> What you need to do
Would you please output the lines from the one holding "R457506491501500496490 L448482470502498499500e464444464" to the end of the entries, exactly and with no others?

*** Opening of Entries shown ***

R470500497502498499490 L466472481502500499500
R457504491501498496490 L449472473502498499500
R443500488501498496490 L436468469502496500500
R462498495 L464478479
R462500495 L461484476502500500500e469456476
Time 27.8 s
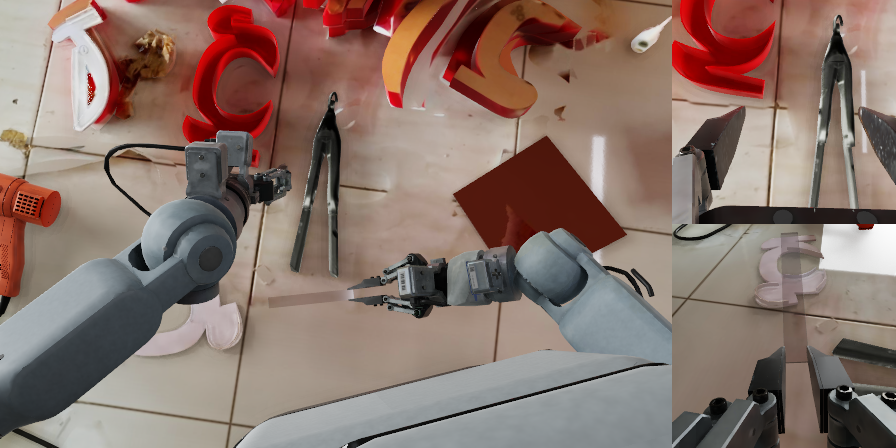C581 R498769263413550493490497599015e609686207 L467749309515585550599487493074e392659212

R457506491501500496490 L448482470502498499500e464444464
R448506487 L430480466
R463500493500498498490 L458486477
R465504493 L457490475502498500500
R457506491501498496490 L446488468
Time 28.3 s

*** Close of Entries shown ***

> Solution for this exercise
R457506491501500496490 L448482470502498499500e464444464
R448506487 L430480466
R463500493500498498490 L458486477
R465504493 L457490475502498500500
R457506491501498496490 L446488468
Time 28.3 s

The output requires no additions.